Fig. 5 shows the exemplary frames of the reconstructed videos, which validates that KH-CVS is capable of providing higher visual quality with more fine details. The baseline models GAP-TV results suffer from strong noise and the PnP-FFDNet produces unpleasant artifacts. Among the countpart methods, the state-of-the-art algorithm RevSCI shows the best performance, yet the details in the reconstruction are relatively blurry and distorted (like the characters in scene Road-sign and Vehicle). In the basic E2E-CNN-16 model of KH-CVS, Details are also blurred out, but rough outlines are reserved. By fusion of the information from the key frames, the details can be well compensated to obtain high-quality reconstructions.

To quantitatively evaluate reconstruction quality, multiple metrics are used, including widely-used peak signal to noise ratio (PSNR) [49], structural similarity index measure (SSIM) [49]. In addition to these classic metrics, the learned perceptual image patch similarity (LPIPS) [50] is also used to evaluate perceptual visual quality, which is calculated in the deep feature space as perceptual distance. Note that a lower LPIPS means the reconstructions are more similar to the ground-truths. Since the key frames are identical to their corresponding ground-truth frames in the simulation, metrics are calculated only on the reconstructed frames to prevent privilege of KH-CVS. Quantitative results are summarized in Tab. 1. It can be observed that the proposed KH-CVS achieves 1.05 dB improvement in PSNR and 0.0236 in SSIM on average, compared to the best results of counterparts, i.e., RevSCI. KH-CVS reduces the averaged LPIPS to about half of RevSCI, which reveals that the KH-CVS reconstruction frames are perceptually more closed to the ground-truth frames. It is also worth mentioning that, compared to its basic SCI model E2E-CNN-16, KH-CVS boosts PSNR by 5.11 dB and SSIM by 0.1416, and decreases LPIPS to about only 17.8% of itself, which shows that the information from the key frames can help significantly improve the performance of the basic SCI model.

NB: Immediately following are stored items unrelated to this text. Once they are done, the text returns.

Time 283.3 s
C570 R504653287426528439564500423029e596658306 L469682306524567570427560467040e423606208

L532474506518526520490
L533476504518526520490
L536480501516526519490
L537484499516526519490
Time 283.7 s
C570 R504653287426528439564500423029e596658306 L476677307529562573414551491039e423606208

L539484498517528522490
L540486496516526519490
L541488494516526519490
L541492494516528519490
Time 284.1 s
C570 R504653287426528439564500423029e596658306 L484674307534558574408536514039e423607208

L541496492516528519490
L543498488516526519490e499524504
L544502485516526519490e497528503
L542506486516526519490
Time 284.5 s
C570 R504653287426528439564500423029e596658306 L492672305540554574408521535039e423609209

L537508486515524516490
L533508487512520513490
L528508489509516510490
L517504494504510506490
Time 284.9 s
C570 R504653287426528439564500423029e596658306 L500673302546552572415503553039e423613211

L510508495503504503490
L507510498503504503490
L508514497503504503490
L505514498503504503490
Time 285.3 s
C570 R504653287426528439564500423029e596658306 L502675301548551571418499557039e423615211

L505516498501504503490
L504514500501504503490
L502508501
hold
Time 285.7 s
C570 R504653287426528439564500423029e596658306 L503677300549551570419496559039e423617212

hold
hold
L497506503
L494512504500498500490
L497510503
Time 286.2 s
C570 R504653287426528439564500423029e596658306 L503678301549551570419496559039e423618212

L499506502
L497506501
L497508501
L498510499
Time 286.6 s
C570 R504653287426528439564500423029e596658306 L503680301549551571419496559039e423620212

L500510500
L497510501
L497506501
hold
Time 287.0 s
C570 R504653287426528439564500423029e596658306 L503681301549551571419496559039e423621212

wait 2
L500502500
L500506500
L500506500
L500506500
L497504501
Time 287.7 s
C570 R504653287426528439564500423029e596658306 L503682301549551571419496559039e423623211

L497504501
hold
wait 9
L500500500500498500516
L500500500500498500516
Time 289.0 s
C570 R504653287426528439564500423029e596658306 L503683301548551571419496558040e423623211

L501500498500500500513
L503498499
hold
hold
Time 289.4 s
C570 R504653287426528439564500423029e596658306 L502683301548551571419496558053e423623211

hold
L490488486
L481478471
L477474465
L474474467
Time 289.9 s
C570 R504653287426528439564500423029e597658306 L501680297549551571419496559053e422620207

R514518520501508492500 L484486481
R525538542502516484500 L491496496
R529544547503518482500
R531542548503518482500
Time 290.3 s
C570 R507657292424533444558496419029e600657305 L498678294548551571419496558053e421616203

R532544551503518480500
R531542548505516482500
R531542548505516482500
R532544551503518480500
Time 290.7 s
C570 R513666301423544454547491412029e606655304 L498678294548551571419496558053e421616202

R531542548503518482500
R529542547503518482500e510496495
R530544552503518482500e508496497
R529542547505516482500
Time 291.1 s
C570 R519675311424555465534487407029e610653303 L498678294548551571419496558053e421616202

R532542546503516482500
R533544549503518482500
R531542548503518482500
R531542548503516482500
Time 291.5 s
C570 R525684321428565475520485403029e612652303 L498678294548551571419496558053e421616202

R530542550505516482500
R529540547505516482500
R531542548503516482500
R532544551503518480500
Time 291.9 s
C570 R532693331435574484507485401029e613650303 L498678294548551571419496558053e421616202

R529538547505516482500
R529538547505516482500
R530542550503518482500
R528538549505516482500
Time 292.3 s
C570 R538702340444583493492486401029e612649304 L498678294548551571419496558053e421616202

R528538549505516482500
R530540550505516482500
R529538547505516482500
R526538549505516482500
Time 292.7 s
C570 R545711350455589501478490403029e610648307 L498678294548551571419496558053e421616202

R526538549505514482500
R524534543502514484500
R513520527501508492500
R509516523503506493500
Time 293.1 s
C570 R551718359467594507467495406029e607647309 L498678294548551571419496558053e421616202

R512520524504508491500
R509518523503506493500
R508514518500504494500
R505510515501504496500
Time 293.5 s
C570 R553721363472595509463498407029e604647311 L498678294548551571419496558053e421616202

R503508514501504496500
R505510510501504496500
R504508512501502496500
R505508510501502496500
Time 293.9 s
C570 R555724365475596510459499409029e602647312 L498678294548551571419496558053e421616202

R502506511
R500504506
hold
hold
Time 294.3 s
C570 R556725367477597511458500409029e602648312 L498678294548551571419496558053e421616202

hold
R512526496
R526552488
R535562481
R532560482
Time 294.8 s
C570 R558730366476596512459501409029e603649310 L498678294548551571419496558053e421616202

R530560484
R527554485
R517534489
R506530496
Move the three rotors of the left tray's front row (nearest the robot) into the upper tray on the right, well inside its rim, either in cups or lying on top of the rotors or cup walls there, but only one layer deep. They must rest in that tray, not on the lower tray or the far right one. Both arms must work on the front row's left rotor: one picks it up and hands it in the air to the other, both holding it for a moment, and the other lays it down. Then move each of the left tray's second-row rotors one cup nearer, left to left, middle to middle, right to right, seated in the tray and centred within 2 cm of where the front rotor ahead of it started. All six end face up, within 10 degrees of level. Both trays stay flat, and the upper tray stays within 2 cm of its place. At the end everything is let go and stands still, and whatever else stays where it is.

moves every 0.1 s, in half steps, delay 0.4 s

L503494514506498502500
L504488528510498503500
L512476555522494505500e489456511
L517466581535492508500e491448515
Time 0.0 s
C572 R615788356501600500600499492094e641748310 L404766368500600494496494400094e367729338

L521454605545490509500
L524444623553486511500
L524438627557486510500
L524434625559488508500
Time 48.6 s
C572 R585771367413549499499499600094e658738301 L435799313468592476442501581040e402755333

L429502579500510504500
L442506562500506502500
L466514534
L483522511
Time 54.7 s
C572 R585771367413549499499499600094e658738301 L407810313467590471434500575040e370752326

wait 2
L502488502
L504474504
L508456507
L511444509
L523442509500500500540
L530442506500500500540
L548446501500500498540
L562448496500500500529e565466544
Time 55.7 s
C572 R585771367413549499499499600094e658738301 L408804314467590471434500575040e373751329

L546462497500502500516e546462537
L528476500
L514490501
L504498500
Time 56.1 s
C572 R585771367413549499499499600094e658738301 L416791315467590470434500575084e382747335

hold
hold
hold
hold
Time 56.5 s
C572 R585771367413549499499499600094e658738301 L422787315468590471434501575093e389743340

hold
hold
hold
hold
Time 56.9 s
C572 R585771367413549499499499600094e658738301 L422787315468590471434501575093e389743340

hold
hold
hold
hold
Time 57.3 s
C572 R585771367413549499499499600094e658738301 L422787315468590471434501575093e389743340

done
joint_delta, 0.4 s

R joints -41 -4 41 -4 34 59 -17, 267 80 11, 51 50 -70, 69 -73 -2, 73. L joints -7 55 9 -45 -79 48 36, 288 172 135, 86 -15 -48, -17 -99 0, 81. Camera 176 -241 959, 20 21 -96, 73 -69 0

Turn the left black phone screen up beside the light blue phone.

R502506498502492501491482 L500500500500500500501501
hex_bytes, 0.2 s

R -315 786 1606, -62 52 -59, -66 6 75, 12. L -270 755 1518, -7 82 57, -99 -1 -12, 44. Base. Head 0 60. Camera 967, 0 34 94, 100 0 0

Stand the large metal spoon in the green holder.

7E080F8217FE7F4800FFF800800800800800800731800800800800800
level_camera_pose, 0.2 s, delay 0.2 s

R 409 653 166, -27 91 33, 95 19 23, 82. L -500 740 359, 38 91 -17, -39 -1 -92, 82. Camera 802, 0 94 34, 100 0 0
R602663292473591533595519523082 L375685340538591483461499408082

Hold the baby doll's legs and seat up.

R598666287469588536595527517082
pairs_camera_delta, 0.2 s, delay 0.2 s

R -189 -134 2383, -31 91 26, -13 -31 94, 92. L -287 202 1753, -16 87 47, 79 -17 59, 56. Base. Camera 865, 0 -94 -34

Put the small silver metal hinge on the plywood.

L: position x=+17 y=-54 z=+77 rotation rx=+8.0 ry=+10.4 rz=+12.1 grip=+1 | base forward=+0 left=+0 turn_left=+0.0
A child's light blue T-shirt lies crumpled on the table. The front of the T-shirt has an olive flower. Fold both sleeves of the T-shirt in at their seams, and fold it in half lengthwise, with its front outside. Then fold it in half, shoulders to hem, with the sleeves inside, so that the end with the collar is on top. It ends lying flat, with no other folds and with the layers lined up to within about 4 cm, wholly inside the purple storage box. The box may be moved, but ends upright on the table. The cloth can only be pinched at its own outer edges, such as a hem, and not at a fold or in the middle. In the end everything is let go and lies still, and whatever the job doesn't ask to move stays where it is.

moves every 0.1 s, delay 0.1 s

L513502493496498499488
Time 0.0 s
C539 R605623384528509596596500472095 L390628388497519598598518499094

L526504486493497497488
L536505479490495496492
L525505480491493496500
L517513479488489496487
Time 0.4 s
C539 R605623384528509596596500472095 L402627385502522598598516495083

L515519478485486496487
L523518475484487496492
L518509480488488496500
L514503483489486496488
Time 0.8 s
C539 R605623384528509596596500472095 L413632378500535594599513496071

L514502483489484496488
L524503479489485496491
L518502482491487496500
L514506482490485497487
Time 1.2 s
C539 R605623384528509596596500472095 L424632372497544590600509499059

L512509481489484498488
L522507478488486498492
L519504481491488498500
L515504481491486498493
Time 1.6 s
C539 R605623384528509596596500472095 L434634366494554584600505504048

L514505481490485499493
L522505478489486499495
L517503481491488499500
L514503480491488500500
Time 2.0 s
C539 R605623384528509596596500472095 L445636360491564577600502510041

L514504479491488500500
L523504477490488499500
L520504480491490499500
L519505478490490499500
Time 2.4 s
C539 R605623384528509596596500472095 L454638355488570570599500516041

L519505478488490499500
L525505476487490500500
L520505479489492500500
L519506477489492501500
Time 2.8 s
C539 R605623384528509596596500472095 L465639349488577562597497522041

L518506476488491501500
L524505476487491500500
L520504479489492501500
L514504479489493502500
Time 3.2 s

3.2 Visualization of Intermediate Results in the Pipeline

The inputs and intermediate results of the model are visualized in Fig. 6. Here the 12th frame $\hat{\mathbf{X}}_{12}$ is used as an example. To visualize the optical flow field, we color code the optical flow field following [38], that is, using the color hue to represent the direction of motion and the saturation to represent the magnitude. In the scene of Road-sign, as the vehicle moves forward, the road-sign are from far to near, so from the left key frame $\mathbf{Z}_{l}$ to $\ddot{\mathbf{X}}_{12}$ , the road signs are expanded outward, and the preliminarily estimated optical flow $\mathbf{F}_{12\to l}$ is consistent with this observation. Through this optical flow, $\mathbf{Z}_{l}$ can be warped to $\ddot{\mathbf{X}}_{12}$ as $\mathbf{W}_{12,l}$ . Because $\mathbf{F}_{12\to l}$ is relatively rough, the warp results $\mathbf{W}_{12,l}$ also have errors (such as the position of the characters and the edge of the image). After refinement, the optical flow $\mathbf{F^{\prime}}_{12\to l}$ is more accurate and can distinguish the area of the road-sign with a displacement and the area of the relatively static background. At this time, the warped result $\mathbf{W}_{12,l}^{\prime}$ is also enhanced. The behavior of the right key frame $\mathbf{Z}_{r}$ is similar to that mentioned above. Since $\mathbf{Z}_{r}$ is temporally nearer to $\ddot{\mathbf{X}}_{12}$ here, it is supposed to provide more information than $\mathbf{Z}_{l}$ , which is also consistent with that revealed by the visible map $\mathbf{V}$ . It can be seen that, compared to the intermediate reconstructed frame $\ddot{\mathbf{X}}_{12}$ , the final output frame $\hat{\mathbf{X}}_{12}$ has a significant improvement in the details of the scene, which is closer to the ground-truth ${\mathbf{X}}_{12}$ .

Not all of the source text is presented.